Basically, I’m a heathen and my parents — my mom especially — is super unlucky to have a daughter who is anything but a lady. This might be where my mom got all her ideas about heathens, devils and monsters. From her own mom. No matter how hard I try to behave and be good, nothing makes my nana like me.
This year I’m not even going to try. I’m too bitter. I won’t be able to see the boy next door for an entire month, when I have seen him almost every day for the past year.
My footsteps are unenthusiastic as I trudge up to the treehouse for our last evening together for a while.
He’s already there when I climb up, drawing in his pad, and I settle beside him. I’m so lethargic and depressed that all I want to do is put my head on his shoulder, settle my nose in the hollow of his throat and play with his silver cross. I want him to nuzzle his cheek in my hair and fit his arms around the dip of my waist.
He makes me feel safe and warm. His body is so solid and hard and firm that I know nothing can touch me while I’m touching him.
Though I don’t know when we graduated to sitting like this — maybe it was around Christmas when the air used to be so cold that I needed his soft sweaters and warm chest — but this is how we sit now. I’ve often wondered if friends sit like this. If friends talk in whispers like we do. Other times I think that everything is so natural to us that why should I question it.
Before I can move closer to him though, he fishes something out of his backpack. It’s a cellphone. A tiny flip phone that people used years ago.
“I’m not allowed to have a phone until I go to high school,” I tell him, staring down at it like I’ve never seen a cellphone before. It’s true though. I can’t have any electronic gadgets until I’m fourteen and in high school.
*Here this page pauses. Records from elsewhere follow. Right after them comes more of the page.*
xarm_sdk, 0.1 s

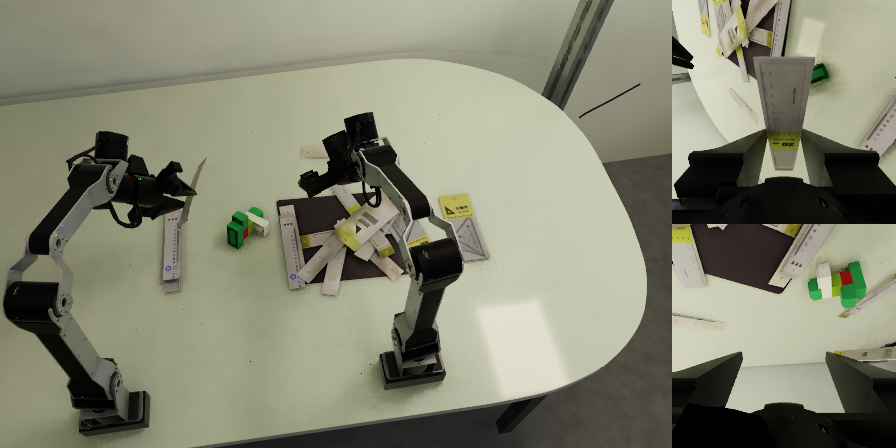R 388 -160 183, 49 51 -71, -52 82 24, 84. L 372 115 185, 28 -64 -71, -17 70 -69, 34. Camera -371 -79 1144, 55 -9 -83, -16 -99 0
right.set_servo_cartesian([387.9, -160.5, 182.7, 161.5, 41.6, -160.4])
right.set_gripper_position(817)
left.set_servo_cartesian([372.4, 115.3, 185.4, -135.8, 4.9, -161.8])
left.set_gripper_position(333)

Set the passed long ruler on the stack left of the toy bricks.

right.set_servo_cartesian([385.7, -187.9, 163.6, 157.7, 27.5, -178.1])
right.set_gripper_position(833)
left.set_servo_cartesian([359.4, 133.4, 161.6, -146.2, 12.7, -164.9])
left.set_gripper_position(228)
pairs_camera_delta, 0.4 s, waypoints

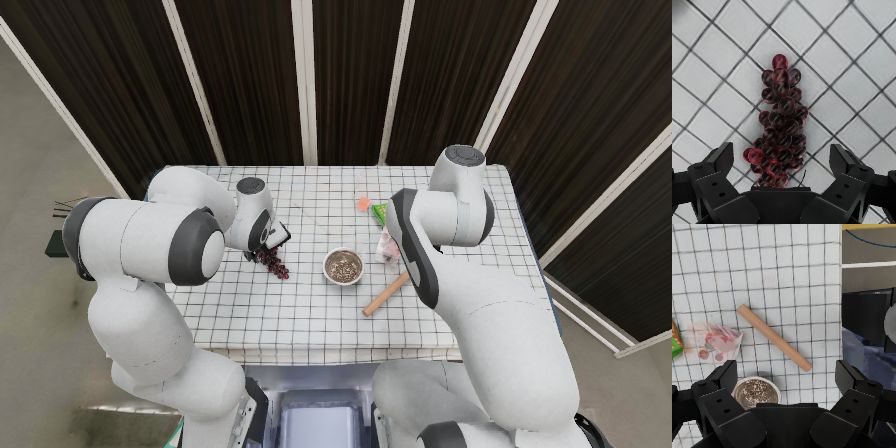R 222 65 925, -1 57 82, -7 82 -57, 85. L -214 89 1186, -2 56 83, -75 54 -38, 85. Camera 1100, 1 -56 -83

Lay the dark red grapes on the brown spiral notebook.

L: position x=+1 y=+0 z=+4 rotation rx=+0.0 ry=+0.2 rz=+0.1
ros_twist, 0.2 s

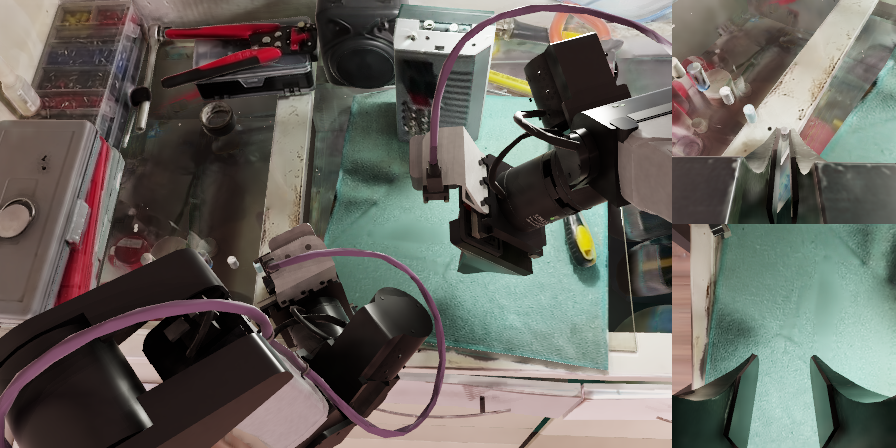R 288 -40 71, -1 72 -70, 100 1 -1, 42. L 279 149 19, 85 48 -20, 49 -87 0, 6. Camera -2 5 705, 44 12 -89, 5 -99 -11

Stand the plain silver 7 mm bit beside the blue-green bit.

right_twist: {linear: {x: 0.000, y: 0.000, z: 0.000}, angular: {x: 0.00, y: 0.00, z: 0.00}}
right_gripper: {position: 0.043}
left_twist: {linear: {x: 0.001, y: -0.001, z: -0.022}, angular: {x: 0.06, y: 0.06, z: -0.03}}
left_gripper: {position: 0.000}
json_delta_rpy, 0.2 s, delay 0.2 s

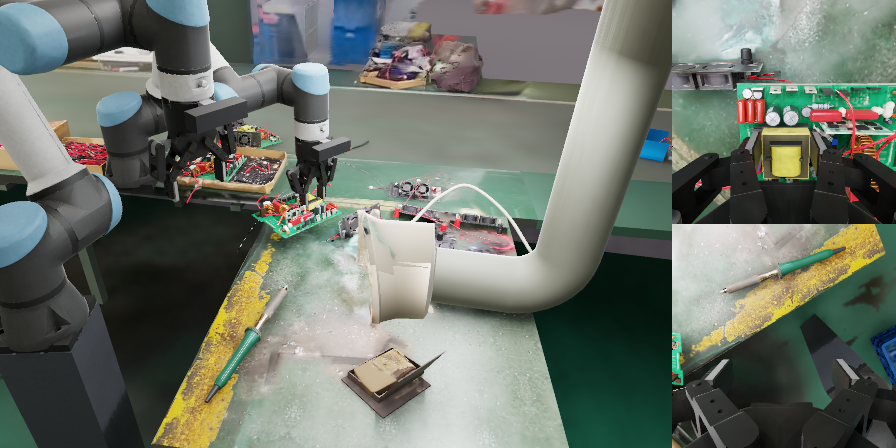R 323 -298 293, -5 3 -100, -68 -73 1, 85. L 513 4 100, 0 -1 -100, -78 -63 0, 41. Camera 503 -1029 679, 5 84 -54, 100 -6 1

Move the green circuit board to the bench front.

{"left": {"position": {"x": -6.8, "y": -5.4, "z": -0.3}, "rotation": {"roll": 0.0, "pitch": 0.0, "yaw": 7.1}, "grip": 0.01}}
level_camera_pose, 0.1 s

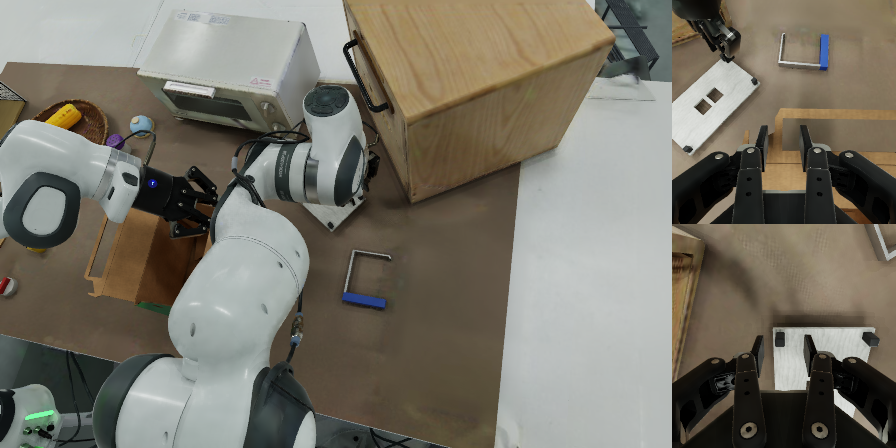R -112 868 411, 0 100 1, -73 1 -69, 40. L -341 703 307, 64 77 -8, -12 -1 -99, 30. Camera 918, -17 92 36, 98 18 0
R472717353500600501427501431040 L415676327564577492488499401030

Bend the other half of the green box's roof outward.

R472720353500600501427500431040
I use my dad’s computer to do homework, or go old-style: library.
“I know.” He starts pressing buttons. “See, that’s why I got you a small one so you can hide it easily. Keep it on you all the time, got it? You don’t want people accidentally finding it lying somewhere. And I put in my number already, okay?”
“You want me to bring it with me to my nana’s house?”
Dumb question. I know. But I can’t bring myself to ask the right ones. I’m too anxious, whereas only a few seconds ago, I was too tired to even want to breathe.
“Yeah,” he says cautiously.
“Why?”
“Why do you think?” His voice is sharp and his features even sharper.
I swallow. “I-I don’t…”
His sigh is frustrated. Shaking his head, he throws the phone inside his backpack. “Forget it.”
I put my hand on his shoulder, my fingers tracing the softness of his t-shirt, the firm muscles. For some reason, I want to touch those muscles without the fabric. It jars me, completely throws me off, so I take my hand back and wring it in my lap.
“Abel, don’t be mad. Please?” I whisper apologetically. “I’m leaving tomorrow. I don’t want to fight.”
He scoffs as he zips up his bag, almost tearing it apart in the process. “Look, it was stupid anyway. I thought we could keep in touch while you’re gone. Talk or text or something. I thought it’d make things easier. Bearable. But I guess this is kinda too much.”
I go up to my knees and cup his cheek; I’m dying to anyway. His jaw is pulsing as he looks up at me. “Make what bearable?”
“Don’t you know?”
His Adam’s apple vibrates with his words, just like my heart. “Tell me anyway.”
Abel grips my wrist tightly. I rub my thumb across his cheek, trying to loosen up his expression. It’s so fierce and straining.
“Ever since you told me you were leaving for a fucking month, I haven’t been able to sleep. Because I feel like if I close my eyes, you’ll be gone. I don’t wanna miss a single moment of you being in the next house so like a fucking perv, I keep staring at your dark window, imagining you asleep in your bed, praying to God that…” His thumb grazes the flickering pulse on my wrist. “That somehow my Pixie is dreaming about me.”
My Pixie. He said… my Pixie. I’m his, aren’t I?
My pulse jumps. I bet he can feel it on his thumb, sticking out of my skin, trying to break free with every leap it makes.
As I look down at him and his intense expression, I realize this is the big bang. This is how boys with golden hair and angry expressions crash into your life. This is how stars collide and worlds are made. This is how all love stories start.